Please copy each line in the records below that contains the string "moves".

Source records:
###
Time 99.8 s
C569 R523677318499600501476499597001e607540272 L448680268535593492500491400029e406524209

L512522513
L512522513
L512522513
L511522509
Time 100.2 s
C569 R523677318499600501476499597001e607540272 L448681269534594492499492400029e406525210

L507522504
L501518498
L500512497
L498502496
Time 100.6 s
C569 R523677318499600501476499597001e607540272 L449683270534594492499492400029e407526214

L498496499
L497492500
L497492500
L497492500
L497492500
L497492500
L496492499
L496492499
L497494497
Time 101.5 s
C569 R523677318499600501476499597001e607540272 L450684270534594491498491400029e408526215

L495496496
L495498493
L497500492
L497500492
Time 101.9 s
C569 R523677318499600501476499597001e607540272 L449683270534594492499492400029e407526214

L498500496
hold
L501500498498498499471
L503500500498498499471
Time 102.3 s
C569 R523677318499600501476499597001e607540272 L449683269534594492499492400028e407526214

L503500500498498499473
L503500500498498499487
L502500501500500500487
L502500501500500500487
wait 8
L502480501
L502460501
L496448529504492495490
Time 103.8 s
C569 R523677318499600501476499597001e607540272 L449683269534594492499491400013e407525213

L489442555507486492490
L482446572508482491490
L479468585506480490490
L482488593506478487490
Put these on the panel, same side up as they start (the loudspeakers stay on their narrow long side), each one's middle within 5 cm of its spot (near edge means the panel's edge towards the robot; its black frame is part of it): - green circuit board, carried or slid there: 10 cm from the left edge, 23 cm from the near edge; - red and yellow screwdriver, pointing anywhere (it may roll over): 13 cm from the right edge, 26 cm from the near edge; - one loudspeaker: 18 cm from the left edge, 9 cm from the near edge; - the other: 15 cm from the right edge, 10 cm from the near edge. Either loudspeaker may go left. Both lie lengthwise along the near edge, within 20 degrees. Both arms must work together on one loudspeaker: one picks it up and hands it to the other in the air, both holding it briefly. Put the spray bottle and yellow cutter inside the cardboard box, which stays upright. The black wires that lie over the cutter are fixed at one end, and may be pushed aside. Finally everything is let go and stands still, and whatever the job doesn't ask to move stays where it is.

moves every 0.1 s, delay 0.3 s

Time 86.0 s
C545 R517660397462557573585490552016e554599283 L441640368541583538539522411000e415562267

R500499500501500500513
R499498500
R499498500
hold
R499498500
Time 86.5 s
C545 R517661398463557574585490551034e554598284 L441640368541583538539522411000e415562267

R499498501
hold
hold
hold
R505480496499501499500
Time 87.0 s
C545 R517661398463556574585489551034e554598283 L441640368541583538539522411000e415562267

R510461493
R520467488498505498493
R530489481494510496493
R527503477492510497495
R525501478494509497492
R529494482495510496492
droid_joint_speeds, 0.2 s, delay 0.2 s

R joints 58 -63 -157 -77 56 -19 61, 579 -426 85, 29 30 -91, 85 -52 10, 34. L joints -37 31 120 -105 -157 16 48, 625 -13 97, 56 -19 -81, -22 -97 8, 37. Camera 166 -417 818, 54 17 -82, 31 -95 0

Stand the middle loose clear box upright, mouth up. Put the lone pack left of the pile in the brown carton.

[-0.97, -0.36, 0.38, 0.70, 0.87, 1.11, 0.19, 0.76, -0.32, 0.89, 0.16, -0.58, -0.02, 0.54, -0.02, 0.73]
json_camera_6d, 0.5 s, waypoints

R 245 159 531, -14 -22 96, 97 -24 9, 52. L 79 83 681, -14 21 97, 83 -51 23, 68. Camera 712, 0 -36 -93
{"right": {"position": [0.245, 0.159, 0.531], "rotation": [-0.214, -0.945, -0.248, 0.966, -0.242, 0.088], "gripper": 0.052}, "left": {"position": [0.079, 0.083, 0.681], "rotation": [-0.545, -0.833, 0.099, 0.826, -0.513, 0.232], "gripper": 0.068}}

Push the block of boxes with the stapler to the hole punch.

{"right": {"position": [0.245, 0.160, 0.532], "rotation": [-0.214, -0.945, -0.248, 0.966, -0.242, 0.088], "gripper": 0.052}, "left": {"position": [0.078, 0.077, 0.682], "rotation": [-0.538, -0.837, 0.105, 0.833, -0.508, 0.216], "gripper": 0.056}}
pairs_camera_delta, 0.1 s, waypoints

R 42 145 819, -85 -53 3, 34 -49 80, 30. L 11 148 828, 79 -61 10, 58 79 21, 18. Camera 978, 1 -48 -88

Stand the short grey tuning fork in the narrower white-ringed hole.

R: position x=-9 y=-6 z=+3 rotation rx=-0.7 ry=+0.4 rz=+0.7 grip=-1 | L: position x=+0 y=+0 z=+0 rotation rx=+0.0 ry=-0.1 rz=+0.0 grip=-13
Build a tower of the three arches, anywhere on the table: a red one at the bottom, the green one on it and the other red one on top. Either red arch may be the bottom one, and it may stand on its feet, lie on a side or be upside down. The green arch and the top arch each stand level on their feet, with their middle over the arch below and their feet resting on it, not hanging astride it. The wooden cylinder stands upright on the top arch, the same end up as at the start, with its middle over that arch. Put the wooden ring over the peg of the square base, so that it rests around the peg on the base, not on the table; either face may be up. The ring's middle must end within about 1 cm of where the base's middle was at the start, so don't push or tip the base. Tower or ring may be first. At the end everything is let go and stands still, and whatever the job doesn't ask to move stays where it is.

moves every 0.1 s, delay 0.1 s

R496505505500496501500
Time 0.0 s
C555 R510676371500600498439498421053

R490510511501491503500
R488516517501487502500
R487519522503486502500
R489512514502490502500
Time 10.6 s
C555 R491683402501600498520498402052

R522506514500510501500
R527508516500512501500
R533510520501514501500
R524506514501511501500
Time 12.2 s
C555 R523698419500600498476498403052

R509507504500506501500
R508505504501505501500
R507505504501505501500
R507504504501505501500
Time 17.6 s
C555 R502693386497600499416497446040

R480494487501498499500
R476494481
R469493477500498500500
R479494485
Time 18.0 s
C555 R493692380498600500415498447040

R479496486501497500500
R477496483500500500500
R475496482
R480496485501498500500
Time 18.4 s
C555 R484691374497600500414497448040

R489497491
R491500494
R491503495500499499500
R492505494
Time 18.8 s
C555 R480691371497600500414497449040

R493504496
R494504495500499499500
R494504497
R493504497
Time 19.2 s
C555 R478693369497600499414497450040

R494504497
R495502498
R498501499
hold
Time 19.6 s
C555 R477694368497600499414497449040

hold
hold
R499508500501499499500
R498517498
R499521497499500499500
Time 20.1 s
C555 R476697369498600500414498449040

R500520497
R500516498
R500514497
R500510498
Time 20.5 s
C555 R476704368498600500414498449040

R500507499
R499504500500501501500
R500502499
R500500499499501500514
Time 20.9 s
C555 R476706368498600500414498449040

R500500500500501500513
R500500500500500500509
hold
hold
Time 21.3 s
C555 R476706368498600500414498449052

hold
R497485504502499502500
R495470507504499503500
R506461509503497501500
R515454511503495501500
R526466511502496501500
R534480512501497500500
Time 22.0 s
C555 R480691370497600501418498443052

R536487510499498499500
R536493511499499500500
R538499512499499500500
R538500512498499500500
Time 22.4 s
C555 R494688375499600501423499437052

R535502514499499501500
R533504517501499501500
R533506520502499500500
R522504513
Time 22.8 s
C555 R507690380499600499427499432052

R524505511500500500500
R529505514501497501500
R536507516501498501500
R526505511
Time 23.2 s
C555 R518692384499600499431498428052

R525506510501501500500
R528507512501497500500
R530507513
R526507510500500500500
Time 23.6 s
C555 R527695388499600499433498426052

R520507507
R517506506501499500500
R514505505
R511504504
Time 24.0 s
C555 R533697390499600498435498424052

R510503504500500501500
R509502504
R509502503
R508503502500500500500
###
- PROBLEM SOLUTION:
moves every 0.1 s, delay 0.3 s
moves every 0.1 s, delay 0.1 s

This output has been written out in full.